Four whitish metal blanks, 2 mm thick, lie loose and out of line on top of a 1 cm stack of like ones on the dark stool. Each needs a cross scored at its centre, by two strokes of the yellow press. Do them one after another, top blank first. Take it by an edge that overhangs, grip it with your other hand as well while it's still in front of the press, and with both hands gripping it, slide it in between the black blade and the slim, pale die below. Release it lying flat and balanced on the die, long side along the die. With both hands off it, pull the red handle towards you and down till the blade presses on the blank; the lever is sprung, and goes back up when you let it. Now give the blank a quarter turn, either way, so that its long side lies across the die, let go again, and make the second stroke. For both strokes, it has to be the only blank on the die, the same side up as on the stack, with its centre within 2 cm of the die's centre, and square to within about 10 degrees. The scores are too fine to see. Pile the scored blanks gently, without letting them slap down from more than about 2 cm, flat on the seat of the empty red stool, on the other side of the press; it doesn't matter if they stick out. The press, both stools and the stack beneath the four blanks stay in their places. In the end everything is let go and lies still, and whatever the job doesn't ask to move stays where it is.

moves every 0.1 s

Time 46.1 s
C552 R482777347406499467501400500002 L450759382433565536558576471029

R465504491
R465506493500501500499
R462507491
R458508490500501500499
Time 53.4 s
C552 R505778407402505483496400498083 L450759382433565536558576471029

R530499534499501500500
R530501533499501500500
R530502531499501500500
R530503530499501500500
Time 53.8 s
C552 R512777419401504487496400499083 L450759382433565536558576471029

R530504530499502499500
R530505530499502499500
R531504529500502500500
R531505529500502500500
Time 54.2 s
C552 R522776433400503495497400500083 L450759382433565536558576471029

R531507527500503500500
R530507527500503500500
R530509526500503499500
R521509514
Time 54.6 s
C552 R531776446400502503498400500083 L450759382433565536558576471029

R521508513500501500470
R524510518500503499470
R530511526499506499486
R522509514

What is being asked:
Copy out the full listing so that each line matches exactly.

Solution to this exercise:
Four whitish metal blanks, 2 mm thick, lie loose and out of line on top of a 1 cm stack of like ones on the dark stool. Each needs a cross scored at its centre, by two strokes of the yellow press. Do them one after another, top blank first. Take it by an edge that overhangs, grip it with your other hand as well while it's still in front of the press, and with both hands gripping it, slide it in between the black blade and the slim, pale die below. Release it lying flat and balanced on the die, long side along the die. With both hands off it, pull the red handle towards you and down till the blade presses on the blank; the lever is sprung, and goes back up when you let it. Now give the blank a quarter turn, either way, so that its long side lies across the die, let go again, and make the second stroke. For both strokes, it has to be the only blank on the die, the same side up as on the stack, with its centre within 2 cm of the die's centre, and square to within about 10 degrees. The scores are too fine to see. Pile the scored blanks gently, without letting them slap down from more than about 2 cm, flat on the seat of the empty red stool, on the other side of the press; it doesn't matter if they stick out. The press, both stools and the stack beneath the four blanks stay in their places. In the end everything is let go and lies still, and whatever the job doesn't ask to move stays where it is.

moves every 0.1 s

Time 46.1 s
C552 R482777347406499467501400500002 L450759382433565536558576471029

R465504491
R465506493500501500499
R462507491
R458508490500501500499
Time 53.4 s
C552 R505778407402505483496400498083 L450759382433565536558576471029

R530499534499501500500
R530501533499501500500
R530502531499501500500
R530503530499501500500
Time 53.8 s
C552 R512777419401504487496400499083 L450759382433565536558576471029

R530504530499502499500
R530505530499502499500
R531504529500502500500
R531505529500502500500
Time 54.2 s
C552 R522776433400503495497400500083 L450759382433565536558576471029

R531507527500503500500
R530507527500503500500
R530509526500503499500
R521509514
Time 54.6 s
C552 R531776446400502503498400500083 L450759382433565536558576471029

R521508513500501500470
R524510518500503499470
R530511526499506499486
R522509514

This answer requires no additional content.